The butler was astounded by the manner of this advice, and as his eyes wandered to the drawing-room door the governess extended her arm as if to bar the way. "Nobody goes in there." And that was said still in another tone, such a tone that all trace of the trained respectfulness vanished from the butler's bearing. He stared at her with a frank wondering gaze. "Not till I am gone," she added, and there was such an expression on her face that the man was daunted by the mystery of it. He shrugged his shoulders slightly and without another word went down the stairs on his way to the basement, brushing in the hall past Mr. Charles who hat on head and both hands rammed deep into his overcoat pockets paced up and down as though on sentry duty there.

The ladies' maid was the only servant upstairs, hovering in the passage on the first floor, curious and as if fascinated by the woman who stood there guarding the door. Being beckoned closer imperiously and asked by the governess to bring out of the now empty rooms the hat and veil, the only objects besides the furniture still to be found there, she did so in silence but inwardly fluttered. And while waiting uneasily, with the veil, before that woman who, without moving a step away from the drawing- room door was pinning with careless haste her hat on her head, she heard within a sudden burst of laughter from Miss de Barral enjoying the fun of the water-colour lesson given her for the last time by the cheery old man.

Mr. and Mrs. Fyne ambushed at their window—a most incredible occupation for people of their kind—saw with renewed anxiety a cab come to the door, and watched some luggage being carried out and put on its roof. The butler appeared for a moment, then went in again. What did it mean? Was Flora going to be taken to her father; or were these people, that woman and her horrible nephew, about to carry her off somewhere? Fyne couldn't tell. He doubted the last, Flora having now, he judged, no value, either positive or speculative. Though no great reader of character he did not credit the governess with humane intentions. He confessed to me naively that he was excited as if watching some action on the stage. Then the thought struck him that the girl might have had some money settled on her, be possessed of some means, of some little fortune of her own and therefore—

He imparted this theory to his wife who shared fully his consternation. "I can't believe the child will go away without running in to say good- bye to us," she murmured. "We must find out! I shall ask her." But at that very moment the cab rolled away, empty inside, and the door of the house which had been standing slightly ajar till then was pushed to.

They remained silent staring at it till Mrs.
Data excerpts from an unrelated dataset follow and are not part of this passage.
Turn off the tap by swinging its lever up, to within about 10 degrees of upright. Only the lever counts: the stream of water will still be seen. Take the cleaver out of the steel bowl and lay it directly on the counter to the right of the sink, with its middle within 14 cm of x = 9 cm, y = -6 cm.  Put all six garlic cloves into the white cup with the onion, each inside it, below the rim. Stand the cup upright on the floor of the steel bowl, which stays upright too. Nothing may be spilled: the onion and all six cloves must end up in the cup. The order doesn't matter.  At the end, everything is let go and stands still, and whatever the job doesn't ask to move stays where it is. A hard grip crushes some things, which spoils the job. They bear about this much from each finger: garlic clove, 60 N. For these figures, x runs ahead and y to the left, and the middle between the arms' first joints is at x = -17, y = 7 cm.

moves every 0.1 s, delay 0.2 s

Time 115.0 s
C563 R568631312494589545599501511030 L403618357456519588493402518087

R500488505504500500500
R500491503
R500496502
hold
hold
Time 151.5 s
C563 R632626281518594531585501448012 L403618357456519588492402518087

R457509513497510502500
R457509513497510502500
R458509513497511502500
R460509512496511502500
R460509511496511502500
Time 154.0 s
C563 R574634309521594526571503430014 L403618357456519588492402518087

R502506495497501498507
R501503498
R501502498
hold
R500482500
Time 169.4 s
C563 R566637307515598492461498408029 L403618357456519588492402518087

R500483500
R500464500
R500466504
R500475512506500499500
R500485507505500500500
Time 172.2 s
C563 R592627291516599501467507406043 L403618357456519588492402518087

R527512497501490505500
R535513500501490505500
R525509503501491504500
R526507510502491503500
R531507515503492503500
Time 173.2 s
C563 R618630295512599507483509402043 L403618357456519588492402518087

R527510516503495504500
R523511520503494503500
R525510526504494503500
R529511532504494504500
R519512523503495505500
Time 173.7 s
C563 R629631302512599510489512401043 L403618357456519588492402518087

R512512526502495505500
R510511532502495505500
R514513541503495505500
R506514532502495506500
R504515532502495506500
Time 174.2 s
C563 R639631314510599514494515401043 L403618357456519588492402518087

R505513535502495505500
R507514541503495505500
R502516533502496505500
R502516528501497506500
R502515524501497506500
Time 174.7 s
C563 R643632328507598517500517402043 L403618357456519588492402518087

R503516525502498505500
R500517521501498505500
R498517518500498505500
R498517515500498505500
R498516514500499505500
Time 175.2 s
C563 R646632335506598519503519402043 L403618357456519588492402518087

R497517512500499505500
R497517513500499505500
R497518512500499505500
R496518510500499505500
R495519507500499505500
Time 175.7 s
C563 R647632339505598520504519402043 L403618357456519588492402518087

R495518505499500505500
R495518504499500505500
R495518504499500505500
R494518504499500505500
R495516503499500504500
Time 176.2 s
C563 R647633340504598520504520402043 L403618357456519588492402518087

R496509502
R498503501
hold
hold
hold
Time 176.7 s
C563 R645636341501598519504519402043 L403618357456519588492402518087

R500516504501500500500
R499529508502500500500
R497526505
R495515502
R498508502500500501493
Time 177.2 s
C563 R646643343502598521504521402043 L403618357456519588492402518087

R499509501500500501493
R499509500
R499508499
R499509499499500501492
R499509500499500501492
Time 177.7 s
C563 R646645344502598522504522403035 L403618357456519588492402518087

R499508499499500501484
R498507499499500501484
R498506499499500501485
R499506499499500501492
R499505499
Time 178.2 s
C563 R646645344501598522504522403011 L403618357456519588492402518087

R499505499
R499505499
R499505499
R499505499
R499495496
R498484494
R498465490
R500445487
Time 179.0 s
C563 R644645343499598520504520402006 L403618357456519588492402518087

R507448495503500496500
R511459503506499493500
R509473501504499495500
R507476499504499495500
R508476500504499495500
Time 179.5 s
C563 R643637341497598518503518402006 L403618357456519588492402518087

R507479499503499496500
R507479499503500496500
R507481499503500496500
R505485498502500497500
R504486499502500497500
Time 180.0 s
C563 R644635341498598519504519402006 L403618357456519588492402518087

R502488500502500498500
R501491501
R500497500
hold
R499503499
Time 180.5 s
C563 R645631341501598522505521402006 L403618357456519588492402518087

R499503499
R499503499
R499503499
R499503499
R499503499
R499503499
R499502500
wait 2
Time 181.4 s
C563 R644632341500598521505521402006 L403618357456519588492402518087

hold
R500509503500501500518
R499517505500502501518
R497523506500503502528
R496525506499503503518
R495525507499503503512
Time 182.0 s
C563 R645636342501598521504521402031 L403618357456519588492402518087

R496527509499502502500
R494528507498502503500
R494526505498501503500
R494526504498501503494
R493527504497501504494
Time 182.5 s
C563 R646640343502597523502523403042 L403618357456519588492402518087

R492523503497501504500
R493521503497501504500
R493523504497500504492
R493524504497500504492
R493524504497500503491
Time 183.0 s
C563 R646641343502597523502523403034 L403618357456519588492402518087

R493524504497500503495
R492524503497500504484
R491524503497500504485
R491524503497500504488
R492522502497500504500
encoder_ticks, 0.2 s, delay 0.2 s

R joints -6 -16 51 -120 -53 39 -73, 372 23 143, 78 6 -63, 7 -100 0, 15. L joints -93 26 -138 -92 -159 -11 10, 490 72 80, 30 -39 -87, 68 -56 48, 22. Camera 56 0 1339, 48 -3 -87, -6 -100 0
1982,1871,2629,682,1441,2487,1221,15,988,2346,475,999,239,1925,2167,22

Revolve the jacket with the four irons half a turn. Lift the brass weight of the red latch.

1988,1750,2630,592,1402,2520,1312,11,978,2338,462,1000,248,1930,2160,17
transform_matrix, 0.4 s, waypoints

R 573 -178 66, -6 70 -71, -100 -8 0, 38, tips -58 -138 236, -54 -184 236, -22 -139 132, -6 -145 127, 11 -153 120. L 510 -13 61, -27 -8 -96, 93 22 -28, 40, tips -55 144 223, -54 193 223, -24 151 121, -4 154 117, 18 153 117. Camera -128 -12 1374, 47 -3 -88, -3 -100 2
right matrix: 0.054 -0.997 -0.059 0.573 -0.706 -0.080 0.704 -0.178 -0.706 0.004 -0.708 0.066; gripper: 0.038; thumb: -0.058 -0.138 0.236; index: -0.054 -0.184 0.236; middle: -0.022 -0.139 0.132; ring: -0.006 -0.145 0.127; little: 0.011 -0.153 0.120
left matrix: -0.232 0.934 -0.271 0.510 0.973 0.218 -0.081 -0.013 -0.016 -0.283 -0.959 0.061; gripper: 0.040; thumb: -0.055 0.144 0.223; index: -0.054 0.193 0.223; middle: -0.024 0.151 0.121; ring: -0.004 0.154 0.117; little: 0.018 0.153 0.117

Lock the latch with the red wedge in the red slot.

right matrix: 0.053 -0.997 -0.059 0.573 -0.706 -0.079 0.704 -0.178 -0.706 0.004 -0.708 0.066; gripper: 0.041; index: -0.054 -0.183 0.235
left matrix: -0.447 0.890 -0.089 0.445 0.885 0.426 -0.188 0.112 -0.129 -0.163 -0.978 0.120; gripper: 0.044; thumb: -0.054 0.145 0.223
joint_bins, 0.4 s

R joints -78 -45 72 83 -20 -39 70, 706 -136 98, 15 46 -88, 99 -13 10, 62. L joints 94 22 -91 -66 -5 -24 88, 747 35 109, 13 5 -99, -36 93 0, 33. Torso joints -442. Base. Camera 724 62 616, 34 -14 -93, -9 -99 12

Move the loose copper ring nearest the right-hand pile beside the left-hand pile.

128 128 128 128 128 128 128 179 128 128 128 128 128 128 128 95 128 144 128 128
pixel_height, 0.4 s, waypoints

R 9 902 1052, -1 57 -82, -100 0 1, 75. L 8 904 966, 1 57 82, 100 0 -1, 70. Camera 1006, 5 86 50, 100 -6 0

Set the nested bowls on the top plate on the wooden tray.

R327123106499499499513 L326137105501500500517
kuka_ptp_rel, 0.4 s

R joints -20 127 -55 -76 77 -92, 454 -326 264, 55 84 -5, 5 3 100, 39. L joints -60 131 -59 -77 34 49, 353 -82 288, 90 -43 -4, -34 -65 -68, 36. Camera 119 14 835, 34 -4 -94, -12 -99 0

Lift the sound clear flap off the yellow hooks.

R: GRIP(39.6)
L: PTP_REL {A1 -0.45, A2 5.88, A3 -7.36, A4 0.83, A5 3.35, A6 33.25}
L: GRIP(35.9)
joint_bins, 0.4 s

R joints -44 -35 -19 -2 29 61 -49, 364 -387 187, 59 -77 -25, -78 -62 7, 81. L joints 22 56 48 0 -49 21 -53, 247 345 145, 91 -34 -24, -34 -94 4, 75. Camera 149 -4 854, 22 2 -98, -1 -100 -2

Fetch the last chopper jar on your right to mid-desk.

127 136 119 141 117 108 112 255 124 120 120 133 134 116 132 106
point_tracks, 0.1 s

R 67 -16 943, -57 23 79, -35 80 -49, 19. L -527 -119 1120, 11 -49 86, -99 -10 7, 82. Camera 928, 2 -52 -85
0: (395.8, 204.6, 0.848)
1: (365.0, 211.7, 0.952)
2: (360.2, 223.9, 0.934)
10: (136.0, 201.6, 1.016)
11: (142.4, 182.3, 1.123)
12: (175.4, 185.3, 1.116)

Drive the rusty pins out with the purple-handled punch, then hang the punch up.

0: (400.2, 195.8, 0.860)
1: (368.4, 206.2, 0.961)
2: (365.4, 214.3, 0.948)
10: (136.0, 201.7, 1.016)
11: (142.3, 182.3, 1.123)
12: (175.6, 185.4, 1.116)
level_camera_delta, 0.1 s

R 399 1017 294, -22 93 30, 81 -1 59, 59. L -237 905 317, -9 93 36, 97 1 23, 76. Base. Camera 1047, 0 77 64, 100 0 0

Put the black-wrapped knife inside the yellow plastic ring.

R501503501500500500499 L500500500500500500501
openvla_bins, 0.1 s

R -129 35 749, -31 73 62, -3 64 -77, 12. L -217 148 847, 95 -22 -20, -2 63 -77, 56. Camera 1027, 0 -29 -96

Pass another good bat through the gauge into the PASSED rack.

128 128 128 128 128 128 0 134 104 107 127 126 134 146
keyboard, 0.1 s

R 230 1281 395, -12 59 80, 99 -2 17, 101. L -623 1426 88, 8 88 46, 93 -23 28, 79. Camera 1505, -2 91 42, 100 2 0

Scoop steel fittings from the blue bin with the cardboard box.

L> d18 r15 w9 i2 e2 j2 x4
Fyne whispered doubtfully "I really think I must go over." Fyne didn't answer for a while (his is a reflective mind, you know), and then as if Mrs. Fyne's whispers had an occult power over that door it opened wide again and the white-bearded man issued, astonishingly active in his movements, using his stick almost like a leaping-pole to get down the steps; and hobbled away briskly along the pavement. Naturally the Fynes were too far off to make out the expression of his face. But it would not have helped them very much to a guess at the conditions inside the house. The expression was humorously puzzled—nothing more.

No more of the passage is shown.